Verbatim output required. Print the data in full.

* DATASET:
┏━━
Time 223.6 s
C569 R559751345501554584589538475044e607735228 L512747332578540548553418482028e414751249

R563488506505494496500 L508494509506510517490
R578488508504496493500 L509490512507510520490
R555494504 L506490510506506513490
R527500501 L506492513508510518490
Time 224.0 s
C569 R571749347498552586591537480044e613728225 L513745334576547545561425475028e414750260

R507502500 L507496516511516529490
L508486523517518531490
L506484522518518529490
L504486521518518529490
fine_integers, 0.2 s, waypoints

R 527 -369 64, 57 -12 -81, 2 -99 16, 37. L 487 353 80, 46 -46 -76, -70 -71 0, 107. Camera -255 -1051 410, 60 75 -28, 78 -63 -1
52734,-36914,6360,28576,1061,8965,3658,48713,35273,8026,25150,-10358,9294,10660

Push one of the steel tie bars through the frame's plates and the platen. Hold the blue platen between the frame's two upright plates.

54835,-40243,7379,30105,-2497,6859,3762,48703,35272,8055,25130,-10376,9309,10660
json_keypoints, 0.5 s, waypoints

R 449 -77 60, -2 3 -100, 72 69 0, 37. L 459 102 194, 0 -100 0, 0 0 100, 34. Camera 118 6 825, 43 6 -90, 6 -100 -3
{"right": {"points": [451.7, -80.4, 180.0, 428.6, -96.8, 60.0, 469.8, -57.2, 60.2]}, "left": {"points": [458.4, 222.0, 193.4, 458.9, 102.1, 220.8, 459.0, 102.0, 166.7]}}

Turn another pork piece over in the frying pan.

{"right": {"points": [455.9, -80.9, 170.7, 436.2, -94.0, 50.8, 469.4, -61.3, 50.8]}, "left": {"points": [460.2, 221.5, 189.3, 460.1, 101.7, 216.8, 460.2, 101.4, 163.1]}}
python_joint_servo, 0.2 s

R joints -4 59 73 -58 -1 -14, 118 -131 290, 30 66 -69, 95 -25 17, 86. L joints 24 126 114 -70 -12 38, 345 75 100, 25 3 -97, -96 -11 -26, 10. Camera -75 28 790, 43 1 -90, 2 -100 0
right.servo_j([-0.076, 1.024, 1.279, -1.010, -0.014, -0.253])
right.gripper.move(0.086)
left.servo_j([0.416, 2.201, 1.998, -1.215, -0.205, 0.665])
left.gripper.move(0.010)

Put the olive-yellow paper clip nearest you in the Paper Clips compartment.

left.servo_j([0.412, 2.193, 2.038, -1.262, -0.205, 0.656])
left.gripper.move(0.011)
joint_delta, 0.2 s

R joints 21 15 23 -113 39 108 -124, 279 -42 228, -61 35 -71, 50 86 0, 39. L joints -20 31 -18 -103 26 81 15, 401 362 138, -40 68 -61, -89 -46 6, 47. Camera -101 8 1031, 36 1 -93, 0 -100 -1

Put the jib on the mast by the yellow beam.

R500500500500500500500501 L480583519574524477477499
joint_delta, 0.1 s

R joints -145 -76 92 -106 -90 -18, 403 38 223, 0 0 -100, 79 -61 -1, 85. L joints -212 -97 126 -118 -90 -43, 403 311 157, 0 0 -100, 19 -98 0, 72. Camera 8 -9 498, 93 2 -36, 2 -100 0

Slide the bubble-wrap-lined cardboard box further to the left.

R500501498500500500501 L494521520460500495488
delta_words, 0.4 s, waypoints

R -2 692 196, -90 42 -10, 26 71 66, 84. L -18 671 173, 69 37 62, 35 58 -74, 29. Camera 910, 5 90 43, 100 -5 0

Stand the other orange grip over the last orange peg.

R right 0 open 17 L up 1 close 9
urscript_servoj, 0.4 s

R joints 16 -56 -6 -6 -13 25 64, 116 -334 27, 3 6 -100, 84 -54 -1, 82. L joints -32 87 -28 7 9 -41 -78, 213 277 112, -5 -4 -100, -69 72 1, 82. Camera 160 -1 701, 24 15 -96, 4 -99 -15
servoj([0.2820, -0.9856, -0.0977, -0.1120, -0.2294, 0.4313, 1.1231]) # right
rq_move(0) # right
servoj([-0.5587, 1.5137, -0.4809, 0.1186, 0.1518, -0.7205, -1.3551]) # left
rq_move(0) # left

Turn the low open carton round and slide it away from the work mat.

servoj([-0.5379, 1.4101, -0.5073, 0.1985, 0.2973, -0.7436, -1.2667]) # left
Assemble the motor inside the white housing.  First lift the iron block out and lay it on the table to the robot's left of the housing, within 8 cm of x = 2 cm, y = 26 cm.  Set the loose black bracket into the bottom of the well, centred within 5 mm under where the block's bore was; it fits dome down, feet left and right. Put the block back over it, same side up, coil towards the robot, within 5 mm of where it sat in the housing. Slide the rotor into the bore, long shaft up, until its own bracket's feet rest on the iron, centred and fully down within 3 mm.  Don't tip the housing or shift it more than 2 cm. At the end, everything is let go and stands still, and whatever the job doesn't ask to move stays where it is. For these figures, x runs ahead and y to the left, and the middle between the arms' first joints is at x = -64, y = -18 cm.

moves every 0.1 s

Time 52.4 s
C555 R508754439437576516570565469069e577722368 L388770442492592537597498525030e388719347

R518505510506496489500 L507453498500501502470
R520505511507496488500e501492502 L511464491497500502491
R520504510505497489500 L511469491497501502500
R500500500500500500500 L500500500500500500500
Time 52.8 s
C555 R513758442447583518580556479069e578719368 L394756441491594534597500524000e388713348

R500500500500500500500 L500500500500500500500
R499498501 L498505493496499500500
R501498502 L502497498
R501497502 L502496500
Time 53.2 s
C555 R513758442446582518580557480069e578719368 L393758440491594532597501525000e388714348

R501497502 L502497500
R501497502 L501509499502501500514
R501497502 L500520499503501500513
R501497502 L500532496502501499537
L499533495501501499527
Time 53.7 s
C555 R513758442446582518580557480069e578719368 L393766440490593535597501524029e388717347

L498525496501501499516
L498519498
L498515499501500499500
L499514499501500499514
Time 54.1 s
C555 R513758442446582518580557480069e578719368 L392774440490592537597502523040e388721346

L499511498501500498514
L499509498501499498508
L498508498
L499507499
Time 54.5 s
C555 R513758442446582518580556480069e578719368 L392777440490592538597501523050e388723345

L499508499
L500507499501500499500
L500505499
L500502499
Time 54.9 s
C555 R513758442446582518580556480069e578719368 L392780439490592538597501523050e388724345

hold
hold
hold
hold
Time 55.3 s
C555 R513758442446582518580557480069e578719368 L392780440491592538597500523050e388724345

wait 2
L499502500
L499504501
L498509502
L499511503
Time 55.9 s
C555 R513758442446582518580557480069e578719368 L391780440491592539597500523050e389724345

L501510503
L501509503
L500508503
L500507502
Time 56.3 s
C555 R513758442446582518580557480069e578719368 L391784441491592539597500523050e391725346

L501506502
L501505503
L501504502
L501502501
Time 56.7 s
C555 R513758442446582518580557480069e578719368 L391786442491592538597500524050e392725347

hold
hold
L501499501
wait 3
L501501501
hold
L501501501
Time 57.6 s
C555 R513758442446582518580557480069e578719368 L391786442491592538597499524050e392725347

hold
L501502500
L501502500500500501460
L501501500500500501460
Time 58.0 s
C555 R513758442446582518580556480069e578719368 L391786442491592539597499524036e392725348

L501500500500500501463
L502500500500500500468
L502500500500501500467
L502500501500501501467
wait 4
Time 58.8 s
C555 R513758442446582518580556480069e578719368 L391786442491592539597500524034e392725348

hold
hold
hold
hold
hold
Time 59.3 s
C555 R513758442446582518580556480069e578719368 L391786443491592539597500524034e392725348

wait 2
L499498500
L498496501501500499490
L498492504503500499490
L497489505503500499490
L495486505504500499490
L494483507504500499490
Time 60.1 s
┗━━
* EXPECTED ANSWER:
Time 223.6 s
C569 R559751345501554584589538475044e607735228 L512747332578540548553418482028e414751249

R563488506505494496500 L508494509506510517490
R578488508504496493500 L509490512507510520490
R555494504 L506490510506506513490
R527500501 L506492513508510518490
Time 224.0 s
C569 R571749347498552586591537480044e613728225 L513745334576547545561425475028e414750260

R507502500 L507496516511516529490
L508486523517518531490
L506484522518518529490
L504486521518518529490
fine_integers, 0.2 s, waypoints

R 527 -369 64, 57 -12 -81, 2 -99 16, 37. L 487 353 80, 46 -46 -76, -70 -71 0, 107. Camera -255 -1051 410, 60 75 -28, 78 -63 -1
52734,-36914,6360,28576,1061,8965,3658,48713,35273,8026,25150,-10358,9294,10660

Push one of the steel tie bars through the frame's plates and the platen. Hold the blue platen between the frame's two upright plates.

54835,-40243,7379,30105,-2497,6859,3762,48703,35272,8055,25130,-10376,9309,10660
json_keypoints, 0.5 s, waypoints

R 449 -77 60, -2 3 -100, 72 69 0, 37. L 459 102 194, 0 -100 0, 0 0 100, 34. Camera 118 6 825, 43 6 -90, 6 -100 -3
{"right": {"points": [451.7, -80.4, 180.0, 428.6, -96.8, 60.0, 469.8, -57.2, 60.2]}, "left": {"points": [458.4, 222.0, 193.4, 458.9, 102.1, 220.8, 459.0, 102.0, 166.7]}}

Turn another pork piece over in the frying pan.

{"right": {"points": [455.9, -80.9, 170.7, 436.2, -94.0, 50.8, 469.4, -61.3, 50.8]}, "left": {"points": [460.2, 221.5, 189.3, 460.1, 101.7, 216.8, 460.2, 101.4, 163.1]}}
python_joint_servo, 0.2 s

R joints -4 59 73 -58 -1 -14, 118 -131 290, 30 66 -69, 95 -25 17, 86. L joints 24 126 114 -70 -12 38, 345 75 100, 25 3 -97, -96 -11 -26, 10. Camera -75 28 790, 43 1 -90, 2 -100 0
right.servo_j([-0.076, 1.024, 1.279, -1.010, -0.014, -0.253])
right.gripper.move(0.086)
left.servo_j([0.416, 2.201, 1.998, -1.215, -0.205, 0.665])
left.gripper.move(0.010)

Put the olive-yellow paper clip nearest you in the Paper Clips compartment.

left.servo_j([0.412, 2.193, 2.038, -1.262, -0.205, 0.656])
left.gripper.move(0.011)
joint_delta, 0.2 s

R joints 21 15 23 -113 39 108 -124, 279 -42 228, -61 35 -71, 50 86 0, 39. L joints -20 31 -18 -103 26 81 15, 401 362 138, -40 68 -61, -89 -46 6, 47. Camera -101 8 1031, 36 1 -93, 0 -100 -1

Put the jib on the mast by the yellow beam.

R500500500500500500500501 L480583519574524477477499
joint_delta, 0.1 s

R joints -145 -76 92 -106 -90 -18, 403 38 223, 0 0 -100, 79 -61 -1, 85. L joints -212 -97 126 -118 -90 -43, 403 311 157, 0 0 -100, 19 -98 0, 72. Camera 8 -9 498, 93 2 -36, 2 -100 0

Slide the bubble-wrap-lined cardboard box further to the left.

R500501498500500500501 L494521520460500495488
delta_words, 0.4 s, waypoints

R -2 692 196, -90 42 -10, 26 71 66, 84. L -18 671 173, 69 37 62, 35 58 -74, 29. Camera 910, 5 90 43, 100 -5 0

Stand the other orange grip over the last orange peg.

R right 0 open 17 L up 1 close 9
urscript_servoj, 0.4 s

R joints 16 -56 -6 -6 -13 25 64, 116 -334 27, 3 6 -100, 84 -54 -1, 82. L joints -32 87 -28 7 9 -41 -78, 213 277 112, -5 -4 -100, -69 72 1, 82. Camera 160 -1 701, 24 15 -96, 4 -99 -15
servoj([0.2820, -0.9856, -0.0977, -0.1120, -0.2294, 0.4313, 1.1231]) # right
rq_move(0) # right
servoj([-0.5587, 1.5137, -0.4809, 0.1186, 0.1518, -0.7205, -1.3551]) # left
rq_move(0) # left

Turn the low open carton round and slide it away from the work mat.

servoj([-0.5379, 1.4101, -0.5073, 0.1985, 0.2973, -0.7436, -1.2667]) # left
Assemble the motor inside the white housing.  First lift the iron block out and lay it on the table to the robot's left of the housing, within 8 cm of x = 2 cm, y = 26 cm.  Set the loose black bracket into the bottom of the well, centred within 5 mm under where the block's bore was; it fits dome down, feet left and right. Put the block back over it, same side up, coil towards the robot, within 5 mm of where it sat in the housing. Slide the rotor into the bore, long shaft up, until its own bracket's feet rest on the iron, centred and fully down within 3 mm.  Don't tip the housing or shift it more than 2 cm. At the end, everything is let go and stands still, and whatever the job doesn't ask to move stays where it is. For these figures, x runs ahead and y to the left, and the middle between the arms' first joints is at x = -64, y = -18 cm.

moves every 0.1 s

Time 52.4 s
C555 R508754439437576516570565469069e577722368 L388770442492592537597498525030e388719347

R518505510506496489500 L507453498500501502470
R520505511507496488500e501492502 L511464491497500502491
R520504510505497489500 L511469491497501502500
R500500500500500500500 L500500500500500500500
Time 52.8 s
C555 R513758442447583518580556479069e578719368 L394756441491594534597500524000e388713348

R500500500500500500500 L500500500500500500500
R499498501 L498505493496499500500
R501498502 L502497498
R501497502 L502496500
Time 53.2 s
C555 R513758442446582518580557480069e578719368 L393758440491594532597501525000e388714348

R501497502 L502497500
R501497502 L501509499502501500514
R501497502 L500520499503501500513
R501497502 L500532496502501499537
L499533495501501499527
Time 53.7 s
C555 R513758442446582518580557480069e578719368 L393766440490593535597501524029e388717347

L498525496501501499516
L498519498
L498515499501500499500
L499514499501500499514
Time 54.1 s
C555 R513758442446582518580557480069e578719368 L392774440490592537597502523040e388721346

L499511498501500498514
L499509498501499498508
L498508498
L499507499
Time 54.5 s
C555 R513758442446582518580556480069e578719368 L392777440490592538597501523050e388723345

L499508499
L500507499501500499500
L500505499
L500502499
Time 54.9 s
C555 R513758442446582518580556480069e578719368 L392780439490592538597501523050e388724345

hold
hold
hold
hold
Time 55.3 s
C555 R513758442446582518580557480069e578719368 L392780440491592538597500523050e388724345

wait 2
L499502500
L499504501
L498509502
L499511503
Time 55.9 s
C555 R513758442446582518580557480069e578719368 L391780440491592539597500523050e389724345

L501510503
L501509503
L500508503
L500507502
Time 56.3 s
C555 R513758442446582518580557480069e578719368 L391784441491592539597500523050e391725346

L501506502
L501505503
L501504502
L501502501
Time 56.7 s
C555 R513758442446582518580557480069e578719368 L391786442491592538597500524050e392725347

hold
hold
L501499501
wait 3
L501501501
hold
L501501501
Time 57.6 s
C555 R513758442446582518580557480069e578719368 L391786442491592538597499524050e392725347

hold
L501502500
L501502500500500501460
L501501500500500501460
Time 58.0 s
C555 R513758442446582518580556480069e578719368 L391786442491592539597499524036e392725348

L501500500500500501463
L502500500500500500468
L502500500500501500467
L502500501500501501467
wait 4
Time 58.8 s
C555 R513758442446582518580556480069e578719368 L391786442491592539597500524034e392725348

hold
hold
hold
hold
hold
Time 59.3 s
C555 R513758442446582518580556480069e578719368 L391786443491592539597500524034e392725348

wait 2
L499498500
L498496501501500499490
L498492504503500499490
L497489505503500499490
L495486505504500499490
L494483507504500499490
Time 60.1 s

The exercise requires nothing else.